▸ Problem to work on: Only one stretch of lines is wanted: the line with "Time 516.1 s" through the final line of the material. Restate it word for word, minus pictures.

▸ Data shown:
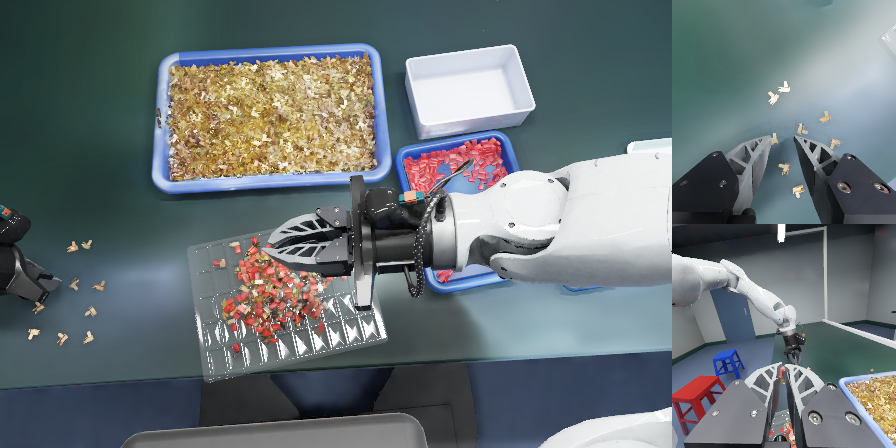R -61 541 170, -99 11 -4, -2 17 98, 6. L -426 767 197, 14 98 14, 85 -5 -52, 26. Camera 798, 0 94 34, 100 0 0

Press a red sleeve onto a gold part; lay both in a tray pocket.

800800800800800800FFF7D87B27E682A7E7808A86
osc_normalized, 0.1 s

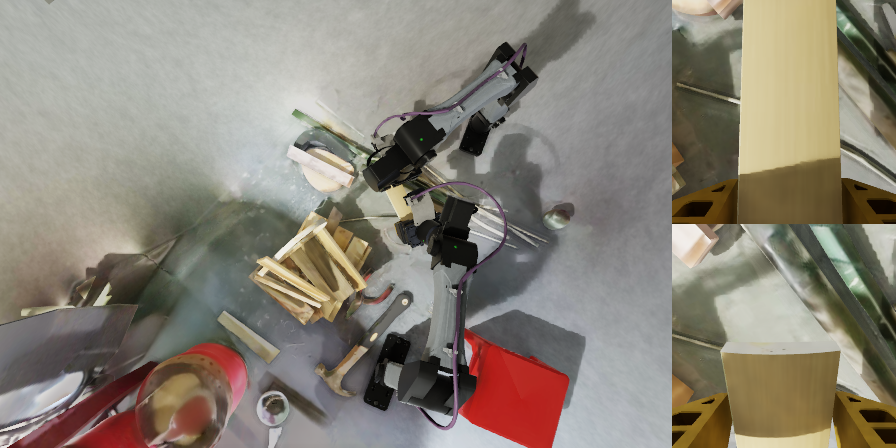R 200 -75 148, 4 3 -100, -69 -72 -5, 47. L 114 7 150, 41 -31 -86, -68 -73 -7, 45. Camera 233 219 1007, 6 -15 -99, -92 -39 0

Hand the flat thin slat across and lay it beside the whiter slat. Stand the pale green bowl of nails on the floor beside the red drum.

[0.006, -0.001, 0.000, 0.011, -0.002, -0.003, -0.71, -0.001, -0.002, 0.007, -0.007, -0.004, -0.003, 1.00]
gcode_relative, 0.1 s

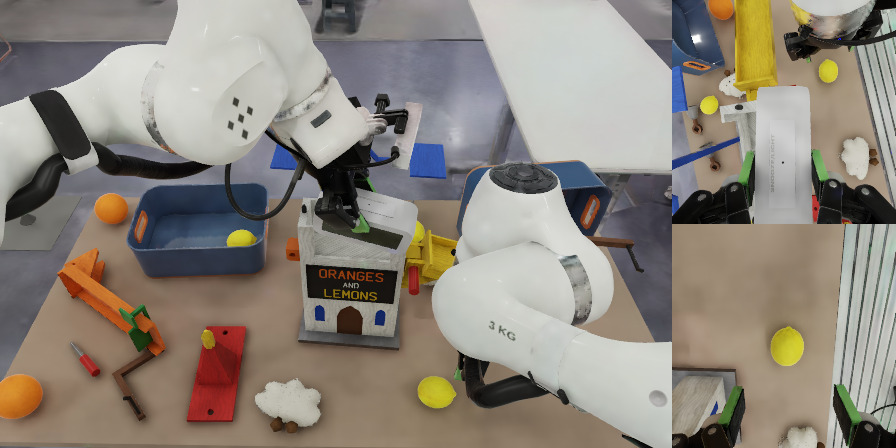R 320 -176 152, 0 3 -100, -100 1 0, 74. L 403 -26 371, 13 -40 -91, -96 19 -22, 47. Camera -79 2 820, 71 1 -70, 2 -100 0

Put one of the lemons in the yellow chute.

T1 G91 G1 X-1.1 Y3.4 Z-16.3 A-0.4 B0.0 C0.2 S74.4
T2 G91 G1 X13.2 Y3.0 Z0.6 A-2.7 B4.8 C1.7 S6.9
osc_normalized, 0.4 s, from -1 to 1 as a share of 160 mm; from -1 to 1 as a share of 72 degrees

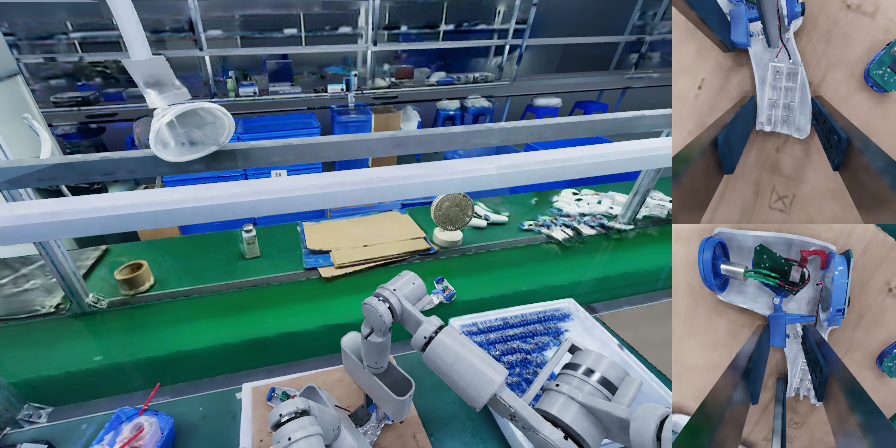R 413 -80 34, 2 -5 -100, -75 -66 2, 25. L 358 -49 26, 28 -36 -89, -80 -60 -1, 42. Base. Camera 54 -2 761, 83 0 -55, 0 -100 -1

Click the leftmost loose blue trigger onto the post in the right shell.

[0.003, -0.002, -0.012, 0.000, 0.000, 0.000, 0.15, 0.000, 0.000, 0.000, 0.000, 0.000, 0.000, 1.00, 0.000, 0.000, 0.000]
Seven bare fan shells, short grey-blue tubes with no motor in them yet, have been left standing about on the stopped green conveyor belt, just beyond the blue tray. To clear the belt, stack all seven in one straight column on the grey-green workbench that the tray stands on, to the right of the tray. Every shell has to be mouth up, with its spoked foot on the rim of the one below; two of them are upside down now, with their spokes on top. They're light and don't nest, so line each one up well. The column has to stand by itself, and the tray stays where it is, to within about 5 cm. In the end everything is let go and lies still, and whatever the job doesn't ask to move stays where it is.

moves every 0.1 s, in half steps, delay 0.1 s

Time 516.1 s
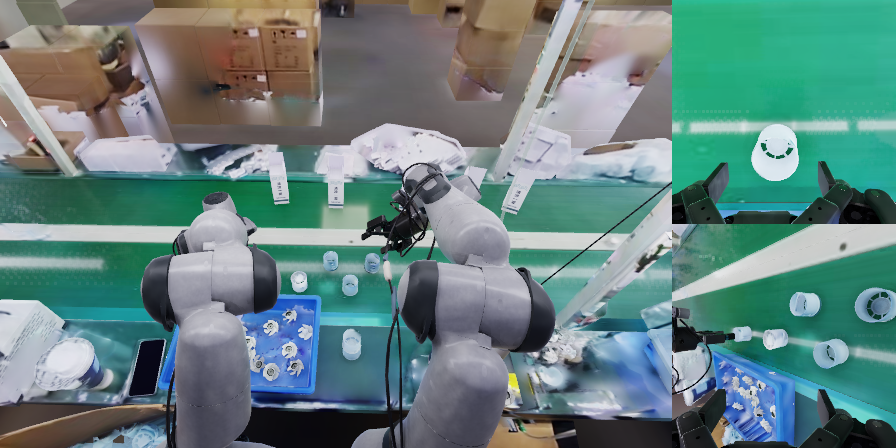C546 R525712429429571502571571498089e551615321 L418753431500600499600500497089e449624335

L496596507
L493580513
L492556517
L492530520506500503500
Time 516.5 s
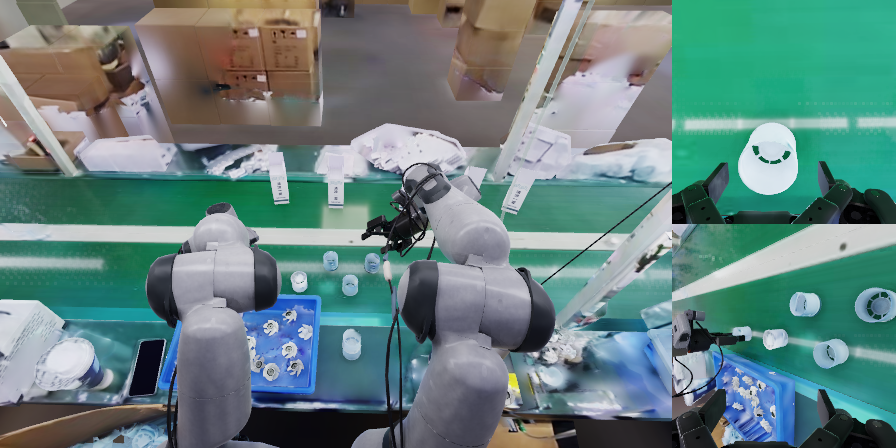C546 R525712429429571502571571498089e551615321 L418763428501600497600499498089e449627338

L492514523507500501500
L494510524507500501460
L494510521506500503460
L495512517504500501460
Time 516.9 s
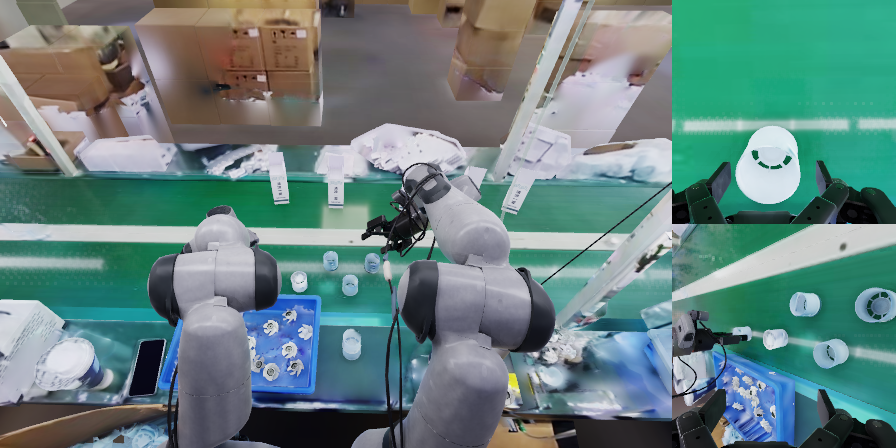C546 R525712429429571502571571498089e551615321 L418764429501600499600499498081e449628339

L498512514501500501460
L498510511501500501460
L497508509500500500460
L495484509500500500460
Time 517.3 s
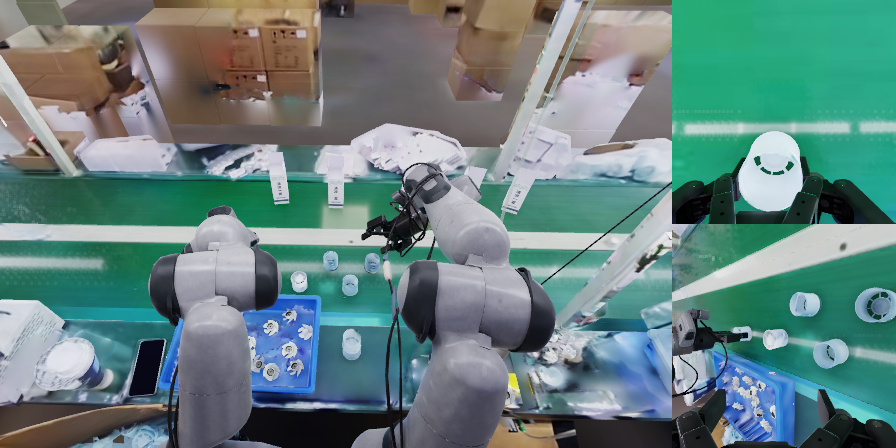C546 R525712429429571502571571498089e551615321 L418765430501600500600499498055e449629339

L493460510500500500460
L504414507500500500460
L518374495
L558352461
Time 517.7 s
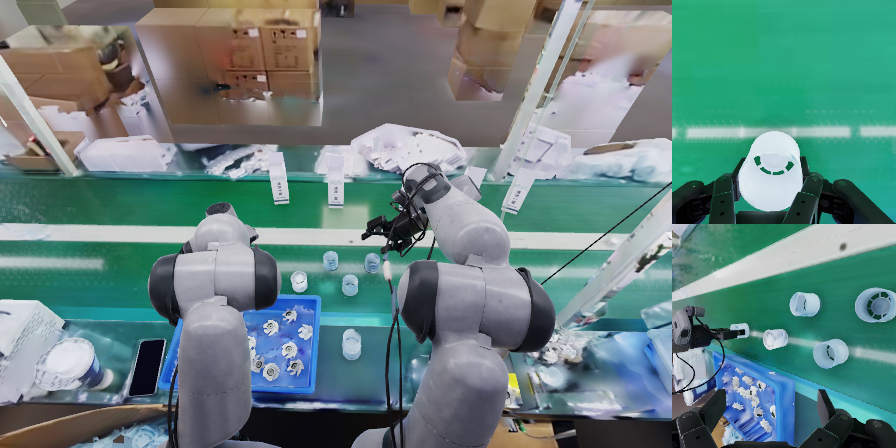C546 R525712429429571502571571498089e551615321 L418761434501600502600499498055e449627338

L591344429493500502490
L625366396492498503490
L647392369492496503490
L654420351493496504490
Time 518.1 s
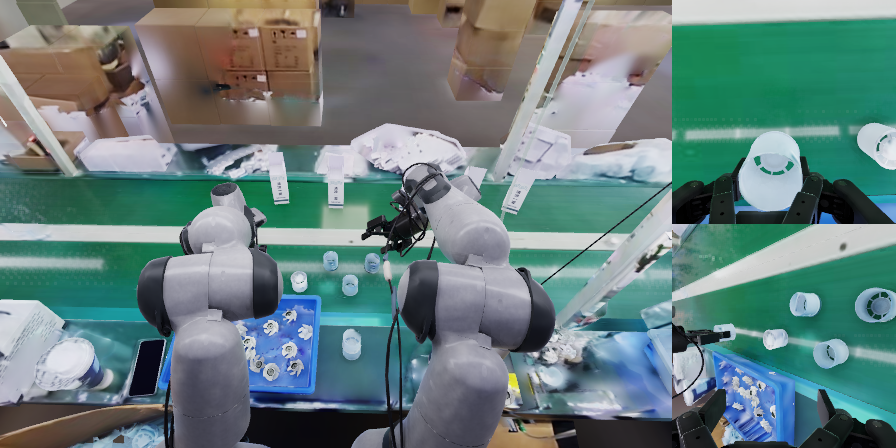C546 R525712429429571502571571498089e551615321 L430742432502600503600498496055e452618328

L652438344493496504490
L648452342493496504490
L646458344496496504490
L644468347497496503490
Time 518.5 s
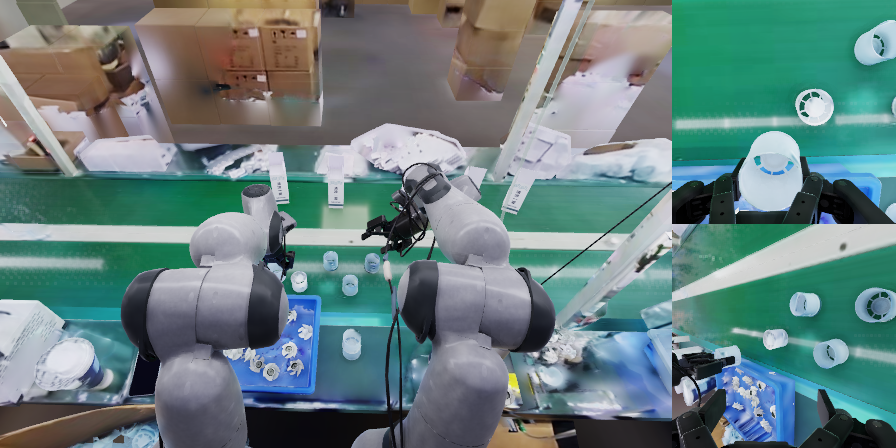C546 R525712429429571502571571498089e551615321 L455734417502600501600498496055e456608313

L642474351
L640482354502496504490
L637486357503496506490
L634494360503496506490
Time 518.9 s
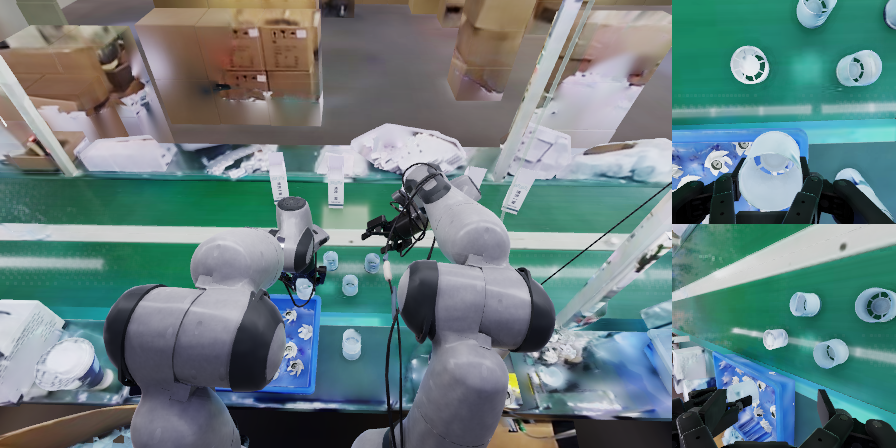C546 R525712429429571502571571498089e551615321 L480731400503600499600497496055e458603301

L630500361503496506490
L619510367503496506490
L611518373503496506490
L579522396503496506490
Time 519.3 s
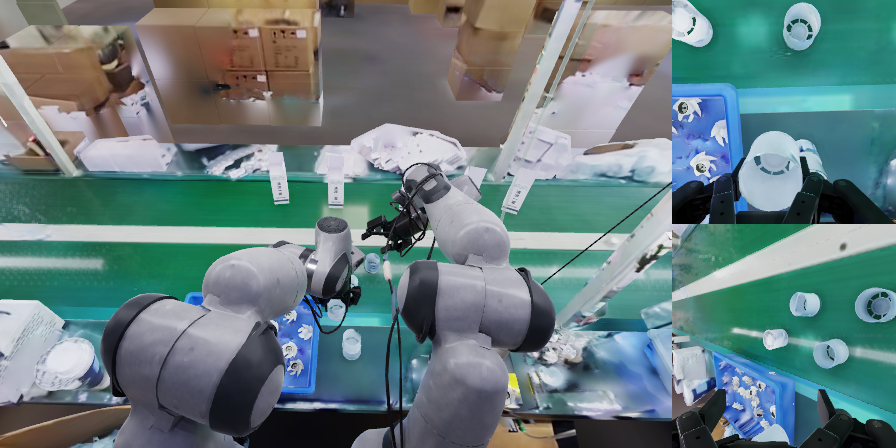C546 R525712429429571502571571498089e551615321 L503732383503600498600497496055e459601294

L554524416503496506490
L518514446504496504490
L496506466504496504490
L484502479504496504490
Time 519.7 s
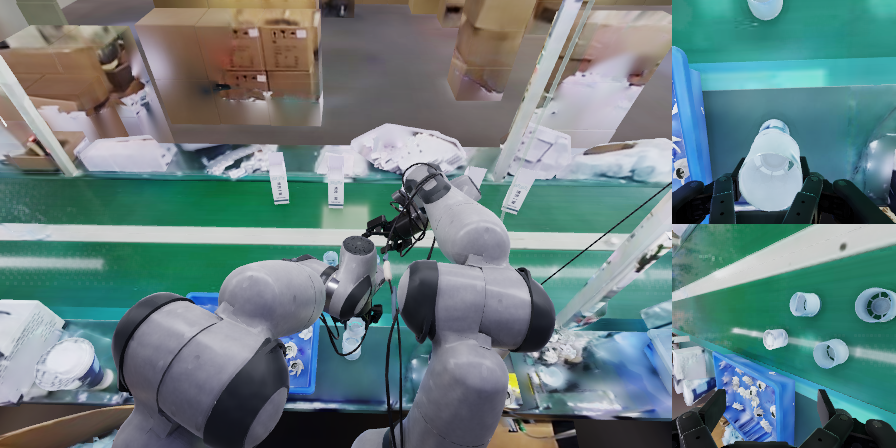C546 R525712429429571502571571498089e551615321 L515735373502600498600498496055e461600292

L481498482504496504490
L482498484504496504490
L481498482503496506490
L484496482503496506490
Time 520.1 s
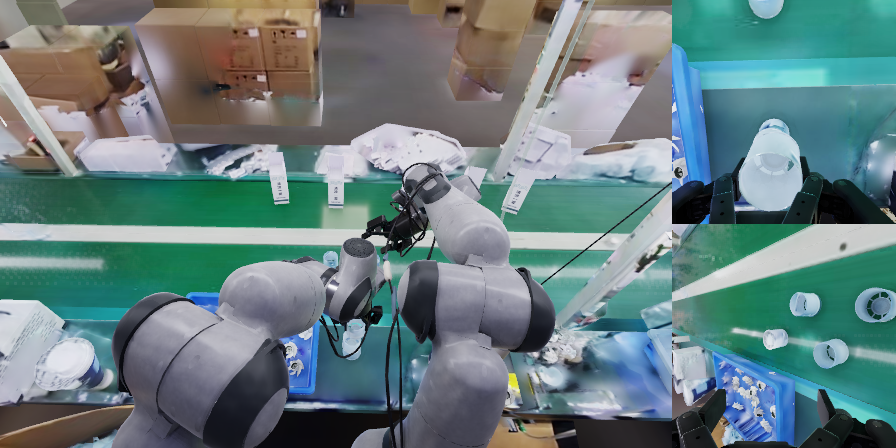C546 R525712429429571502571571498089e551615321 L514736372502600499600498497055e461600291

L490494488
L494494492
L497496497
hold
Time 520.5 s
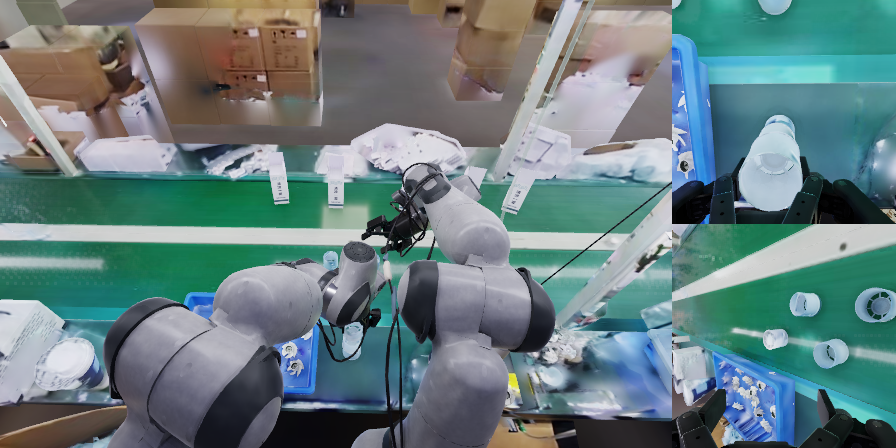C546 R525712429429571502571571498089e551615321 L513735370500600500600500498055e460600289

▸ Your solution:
Time 516.1 s
C546 R525712429429571502571571498089e551615321 L418753431500600499600500497089e449624335

L496596507
L493580513
L492556517
L492530520506500503500
Time 516.5 s
C546 R525712429429571502571571498089e551615321 L418763428501600497600499498089e449627338

L492514523507500501500
L494510524507500501460
L494510521506500503460
L495512517504500501460
Time 516.9 s
C546 R525712429429571502571571498089e551615321 L418764429501600499600499498081e449628339

L498512514501500501460
L498510511501500501460
L497508509500500500460
L495484509500500500460
Time 517.3 s
C546 R525712429429571502571571498089e551615321 L418765430501600500600499498055e449629339

L493460510500500500460
L504414507500500500460
L518374495
L558352461
Time 517.7 s
C546 R525712429429571502571571498089e551615321 L418761434501600502600499498055e449627338

L591344429493500502490
L625366396492498503490
L647392369492496503490
L654420351493496504490
Time 518.1 s
C546 R525712429429571502571571498089e551615321 L430742432502600503600498496055e452618328

L652438344493496504490
L648452342493496504490
L646458344496496504490
L644468347497496503490
Time 518.5 s
C546 R525712429429571502571571498089e551615321 L455734417502600501600498496055e456608313

L642474351
L640482354502496504490
L637486357503496506490
L634494360503496506490
Time 518.9 s
C546 R525712429429571502571571498089e551615321 L480731400503600499600497496055e458603301

L630500361503496506490
L619510367503496506490
L611518373503496506490
L579522396503496506490
Time 519.3 s
C546 R525712429429571502571571498089e551615321 L503732383503600498600497496055e459601294

L554524416503496506490
L518514446504496504490
L496506466504496504490
L484502479504496504490
Time 519.7 s
C546 R525712429429571502571571498089e551615321 L515735373502600498600498496055e461600292

L481498482504496504490
L482498484504496504490
L481498482503496506490
L484496482503496506490
Time 520.1 s
C546 R525712429429571502571571498089e551615321 L514736372502600499600498497055e461600291

L490494488
L494494492
L497496497
hold
Time 520.5 s
C546 R525712429429571502571571498089e551615321 L513735370500600500600500498055e460600289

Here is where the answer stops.